A total of 174 completed OAK test, with mean score of 54.1% based on percentage correct out of 19 questions. The mean duration of warfarin therapy of this subgroup of patients within the study period was 4.8 ± 1.4 year. Only 24 patients (13.8%) achieved the satisfactory overall score of ≥75% in the test. Out of 19 questions, only four questions were answered correctly by ≥70% of respondents (table 6). Patients generally knew how to differentiate different strengths of warfarin (question 2, 81.6%), the reason for taking warfarin (question 8, 82.8%), what INR is (question 7, 83.3%) and when they should monitor sign of bleeding (question 15, 70.7%).

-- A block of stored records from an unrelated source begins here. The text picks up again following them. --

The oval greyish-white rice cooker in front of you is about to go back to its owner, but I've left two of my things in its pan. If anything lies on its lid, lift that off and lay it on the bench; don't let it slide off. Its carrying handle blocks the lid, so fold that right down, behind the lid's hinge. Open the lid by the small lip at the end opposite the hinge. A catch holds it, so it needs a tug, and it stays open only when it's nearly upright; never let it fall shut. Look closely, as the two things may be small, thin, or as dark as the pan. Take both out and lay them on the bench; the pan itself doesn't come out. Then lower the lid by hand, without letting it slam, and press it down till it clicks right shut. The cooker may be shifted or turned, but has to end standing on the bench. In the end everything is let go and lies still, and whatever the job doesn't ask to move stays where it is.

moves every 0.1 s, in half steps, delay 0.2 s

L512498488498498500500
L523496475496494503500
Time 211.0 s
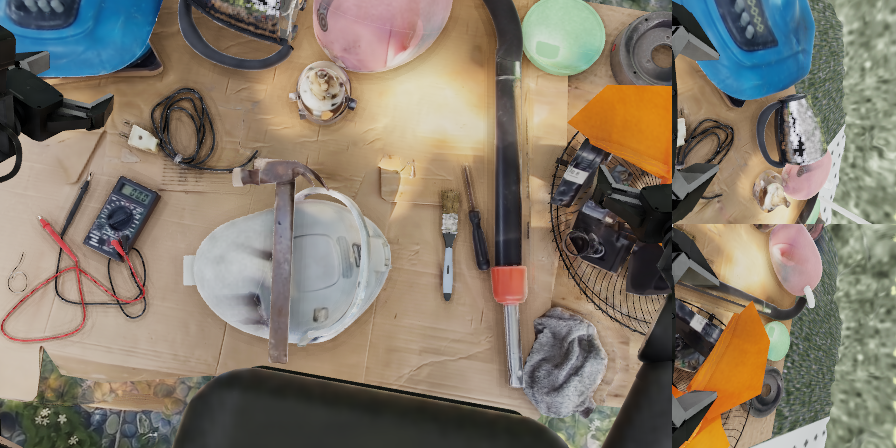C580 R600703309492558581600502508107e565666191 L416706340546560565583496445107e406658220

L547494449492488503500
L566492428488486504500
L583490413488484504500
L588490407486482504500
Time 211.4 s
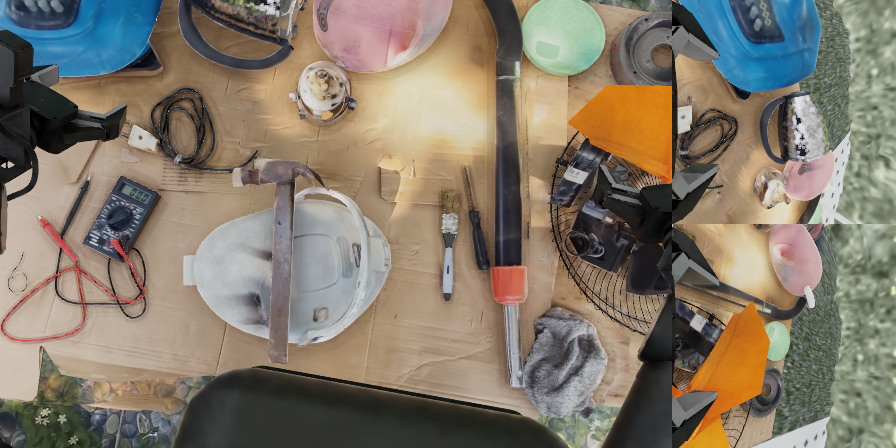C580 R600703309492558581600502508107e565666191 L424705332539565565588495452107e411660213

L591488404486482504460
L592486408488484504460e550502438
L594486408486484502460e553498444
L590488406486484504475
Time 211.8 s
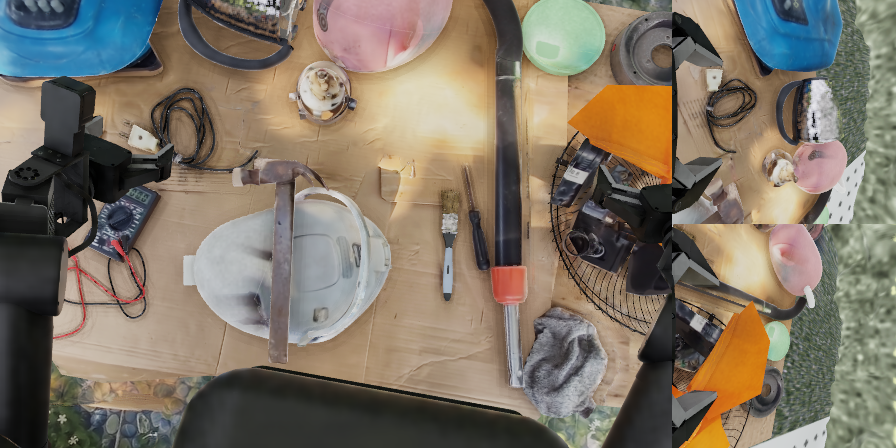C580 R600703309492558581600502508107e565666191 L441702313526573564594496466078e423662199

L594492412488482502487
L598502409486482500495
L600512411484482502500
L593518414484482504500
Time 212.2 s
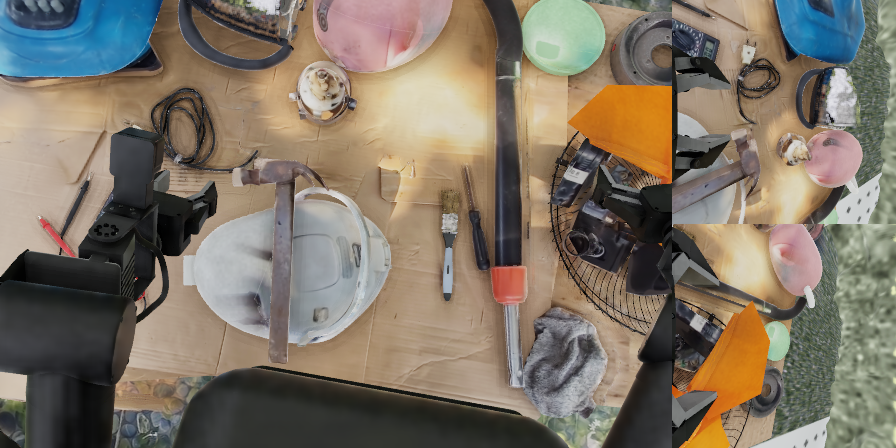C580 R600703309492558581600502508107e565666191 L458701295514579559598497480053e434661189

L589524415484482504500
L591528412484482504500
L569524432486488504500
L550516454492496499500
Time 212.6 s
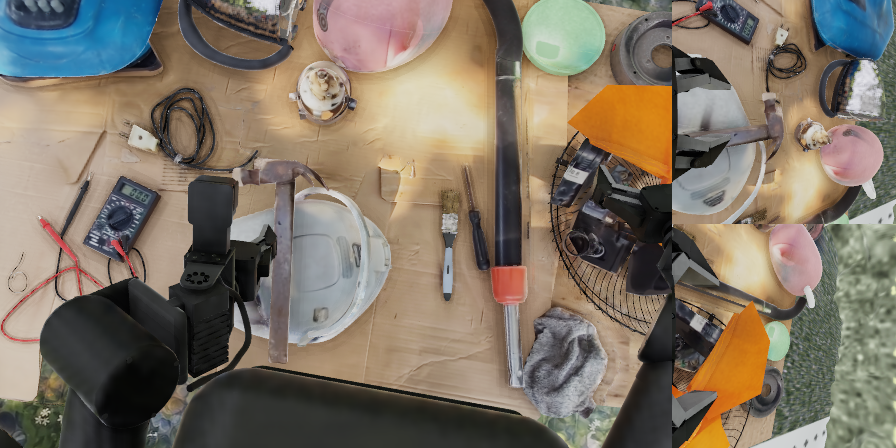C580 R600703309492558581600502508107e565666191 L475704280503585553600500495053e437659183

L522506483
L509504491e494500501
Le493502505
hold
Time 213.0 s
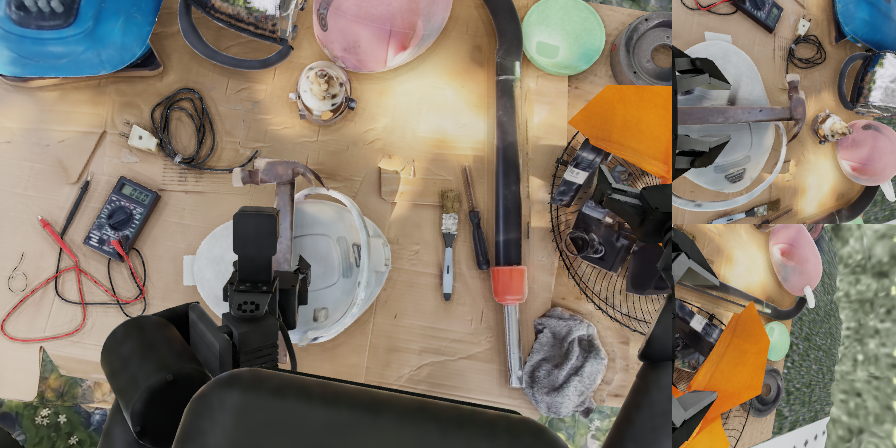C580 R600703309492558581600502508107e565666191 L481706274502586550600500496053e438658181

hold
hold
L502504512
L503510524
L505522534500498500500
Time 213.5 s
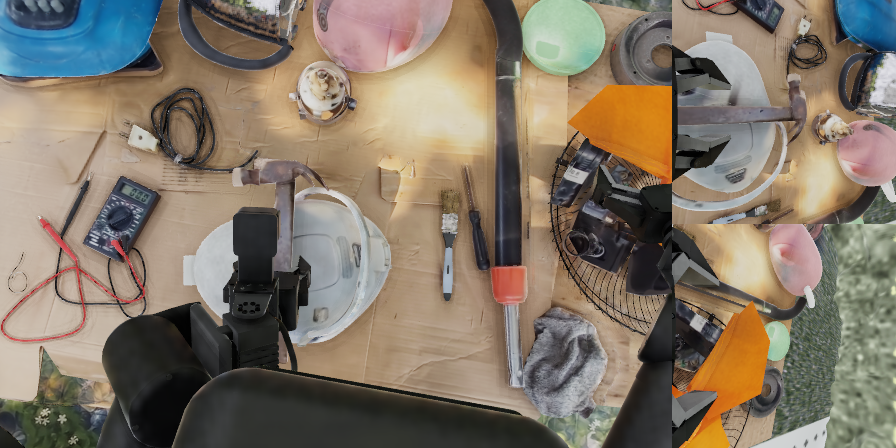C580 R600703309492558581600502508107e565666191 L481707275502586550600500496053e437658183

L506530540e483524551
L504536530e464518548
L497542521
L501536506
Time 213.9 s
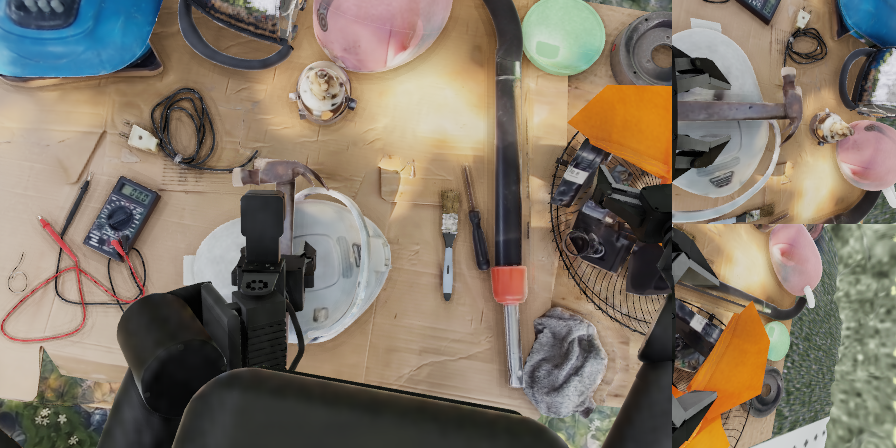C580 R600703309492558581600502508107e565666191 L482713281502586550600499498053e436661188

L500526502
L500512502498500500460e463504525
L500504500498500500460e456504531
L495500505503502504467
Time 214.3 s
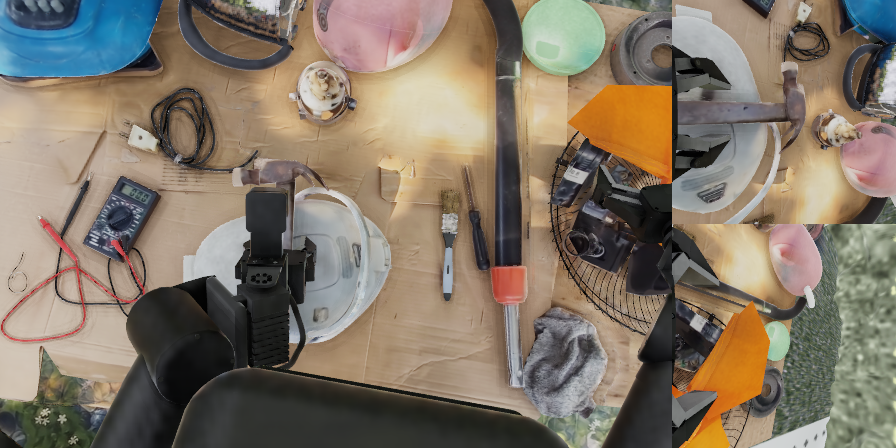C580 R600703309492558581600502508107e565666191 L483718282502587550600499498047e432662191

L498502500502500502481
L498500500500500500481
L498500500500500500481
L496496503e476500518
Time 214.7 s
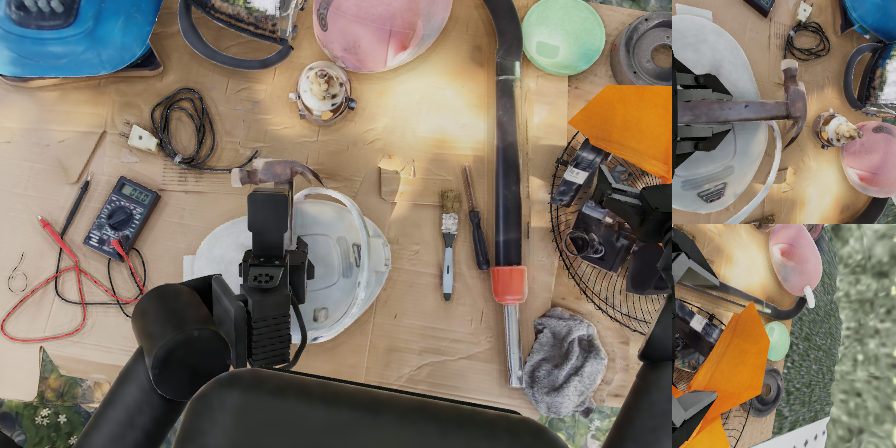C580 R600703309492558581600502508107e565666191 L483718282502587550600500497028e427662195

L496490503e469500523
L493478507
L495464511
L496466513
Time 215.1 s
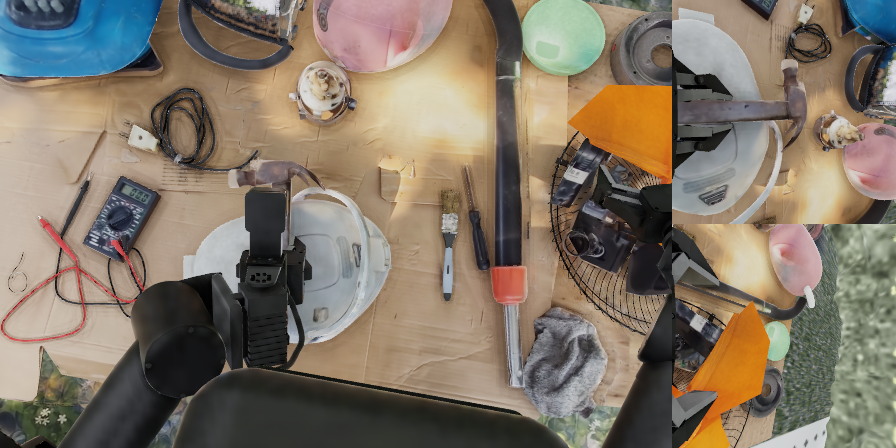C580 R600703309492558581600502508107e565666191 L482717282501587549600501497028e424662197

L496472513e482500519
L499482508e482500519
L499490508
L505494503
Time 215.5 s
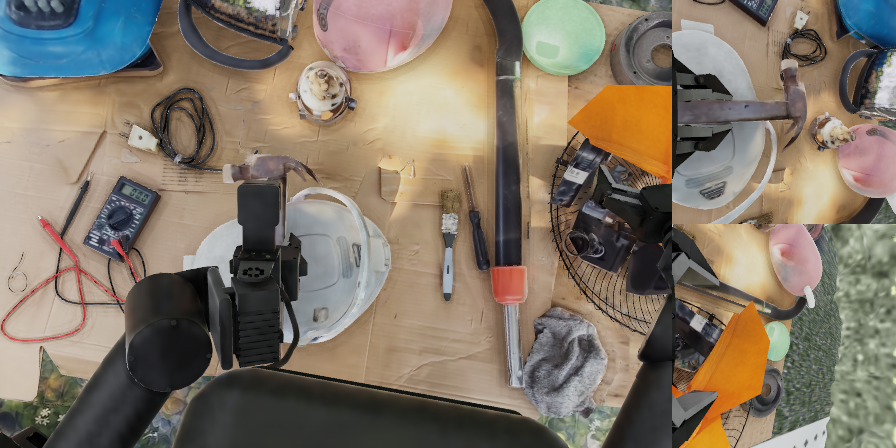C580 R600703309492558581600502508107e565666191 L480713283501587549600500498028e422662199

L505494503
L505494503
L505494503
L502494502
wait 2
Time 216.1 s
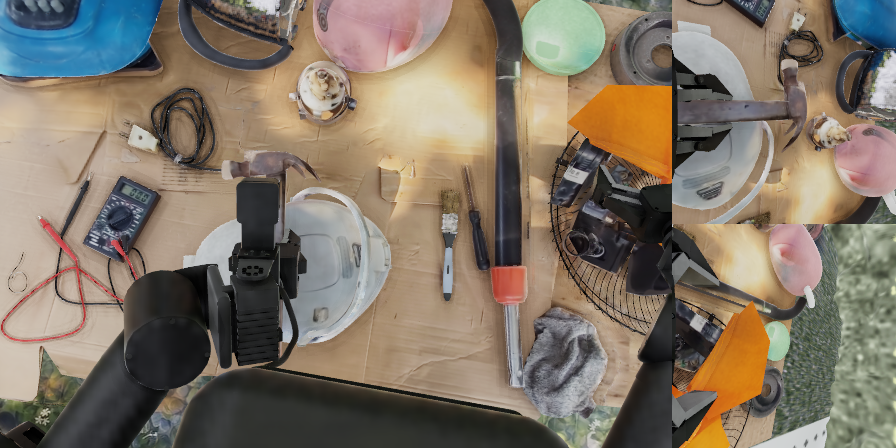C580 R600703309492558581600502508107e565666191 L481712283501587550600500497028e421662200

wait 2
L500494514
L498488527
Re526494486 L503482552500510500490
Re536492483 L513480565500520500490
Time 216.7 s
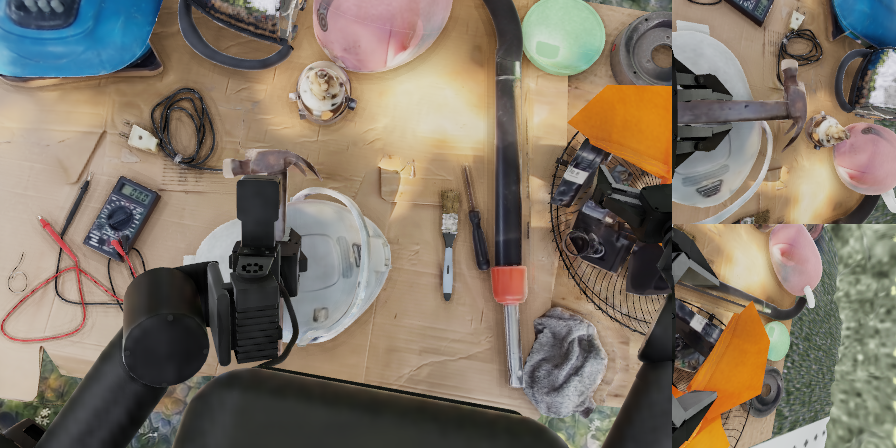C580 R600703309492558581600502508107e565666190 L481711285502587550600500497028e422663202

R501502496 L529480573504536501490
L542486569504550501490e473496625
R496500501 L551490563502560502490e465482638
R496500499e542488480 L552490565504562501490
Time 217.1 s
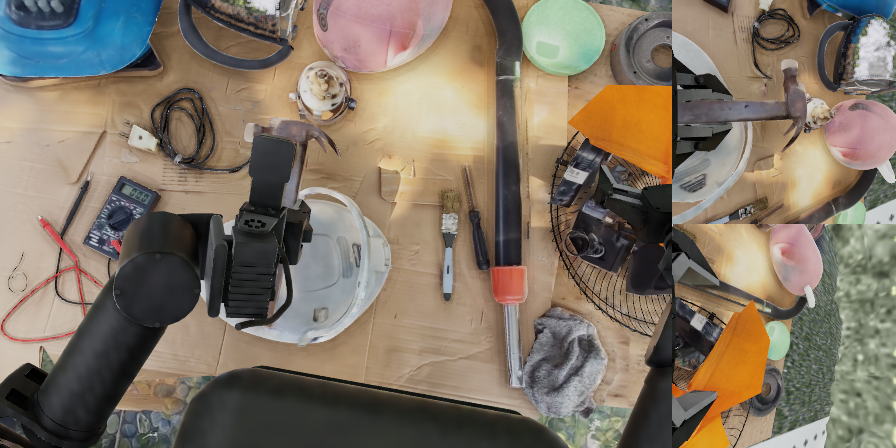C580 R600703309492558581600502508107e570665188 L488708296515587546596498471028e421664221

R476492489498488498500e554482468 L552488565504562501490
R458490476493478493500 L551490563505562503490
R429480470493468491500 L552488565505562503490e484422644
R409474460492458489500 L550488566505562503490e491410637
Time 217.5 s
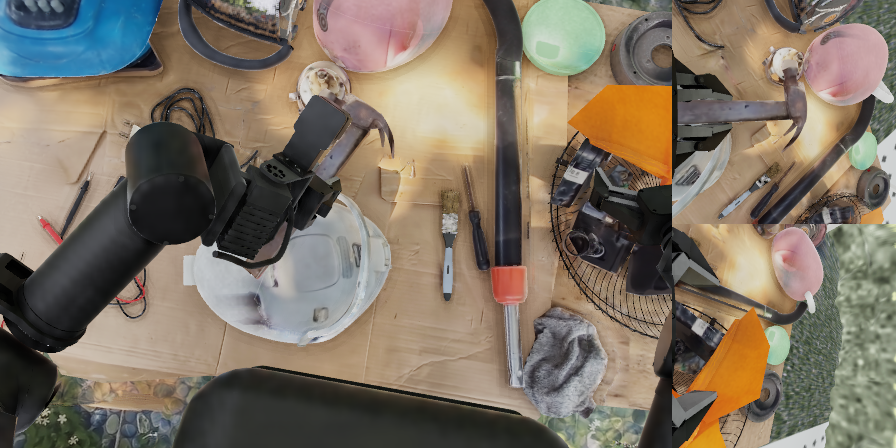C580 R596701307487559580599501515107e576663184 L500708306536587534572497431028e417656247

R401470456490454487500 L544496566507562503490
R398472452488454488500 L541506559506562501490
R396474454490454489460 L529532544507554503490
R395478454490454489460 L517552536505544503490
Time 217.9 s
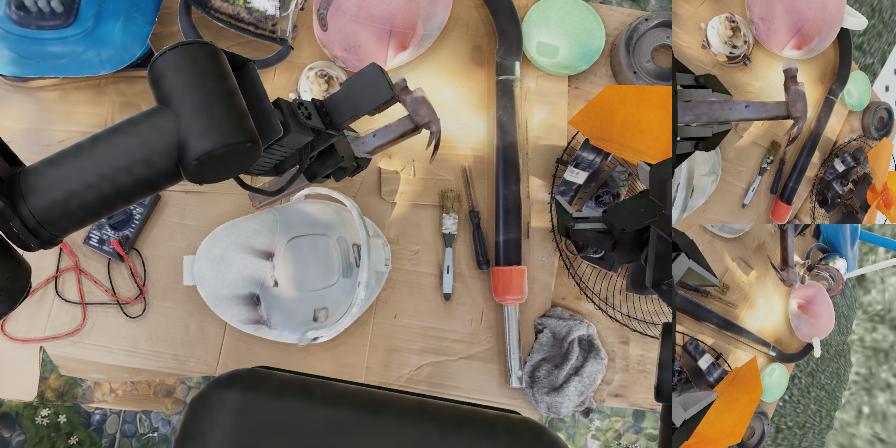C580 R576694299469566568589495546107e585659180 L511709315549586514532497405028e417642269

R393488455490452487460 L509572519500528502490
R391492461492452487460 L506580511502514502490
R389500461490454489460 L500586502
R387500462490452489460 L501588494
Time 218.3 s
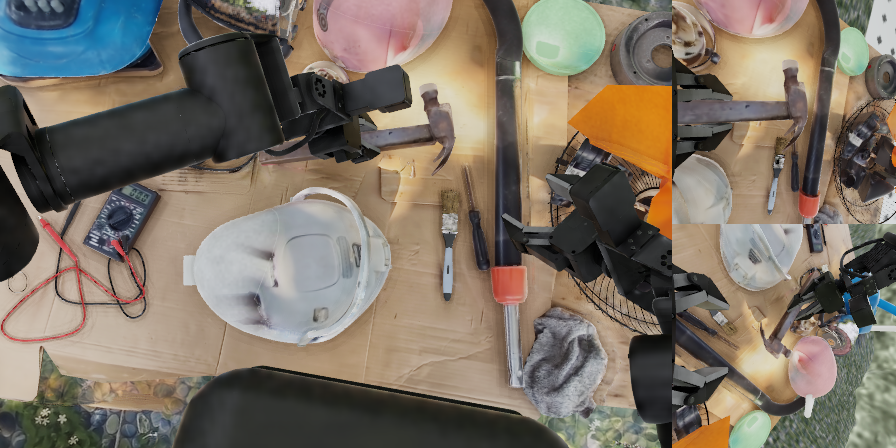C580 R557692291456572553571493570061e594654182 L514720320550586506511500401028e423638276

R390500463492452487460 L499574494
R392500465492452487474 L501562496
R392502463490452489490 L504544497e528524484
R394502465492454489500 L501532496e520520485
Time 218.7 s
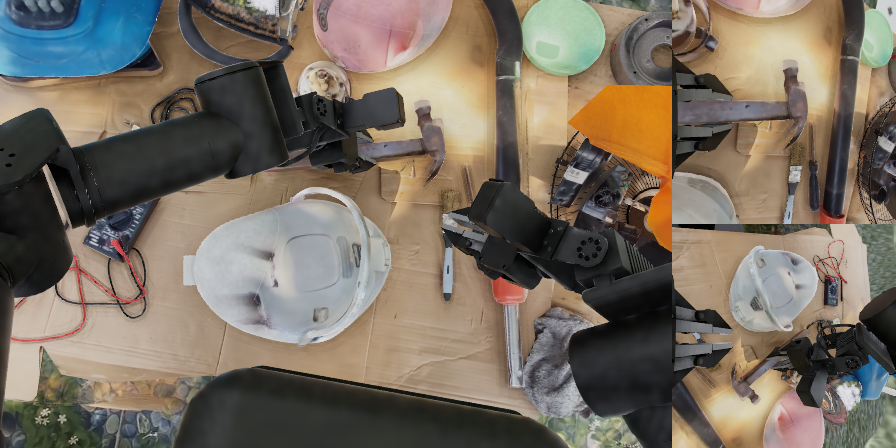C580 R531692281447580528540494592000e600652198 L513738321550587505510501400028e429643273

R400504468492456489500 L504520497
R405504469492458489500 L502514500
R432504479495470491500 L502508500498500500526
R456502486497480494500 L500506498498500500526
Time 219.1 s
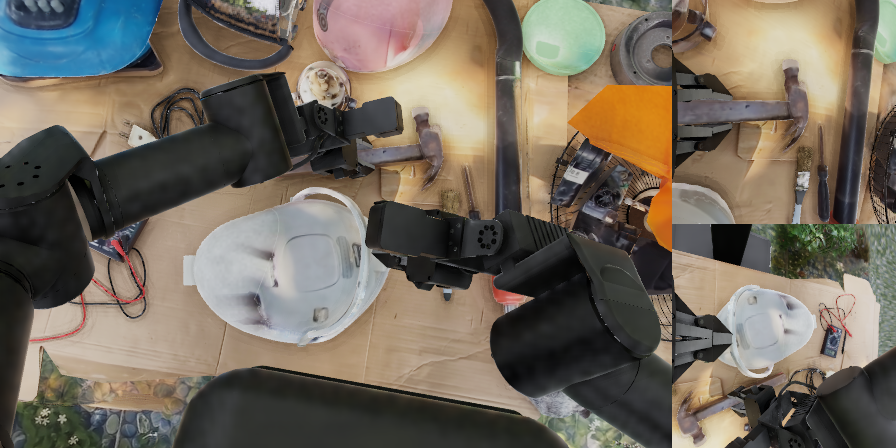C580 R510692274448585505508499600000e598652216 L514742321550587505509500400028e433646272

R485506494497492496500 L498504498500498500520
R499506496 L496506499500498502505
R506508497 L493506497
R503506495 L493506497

However, only half of the respondents knew the importance of dietary modifications (question 4, 50.6%), which vitamin warfarin interacts with (question 5, 44.8%), interpretation of INR test results (questions 9, 52.3%; question 20, 47.1%), when they should seek an immediate medical attention (question 11; 50.6%) and management for missing a dose (question 16, 48.9%). Approximately one-fourth of respondents gave the exactly opposite answer regarding interpretation of INR. Respondents perceived that there would be increased bleeding risk for INR below therapeutic range and increased thrombotic risk for INR above therapeutic range.
Patient knowledge regarding medication interactions with warfarin (questions 6, 35.6%, question 10, 21.8%) and the consequence of missing or skipping a dose (question 1, 28.2%; question 12, 25.3%) was insufficient. Nearly half of respondents believed no effect on missing one dose of warfarin.
Results from multiple linear regression showed that respondents with increasing age (adjusted β = -0.17, 95% CI (-0.23, -0.11), p = 0.001) or comorbid with diabetes (adjusted β = -1.21, 95% CI (-2.29, -0.12), p = 0.03) were more likely to score low in OAK test. On the contrary, respondents with concurrent hypertension (adjusted β = 1.68, 95% CI (0.56, 2.80), p = 0.004) or thyroid dysfunction (adjusted β = 2.38, 95% CI (0.80, 3.97), p = 0.003) were more likely to score high in OAK test. Respondents with better TTR were more likely to score high in OAK, yet marginally insignificant (adjusted β = 2.73, 95% CI (-0.21, 5.68), p = 0.069).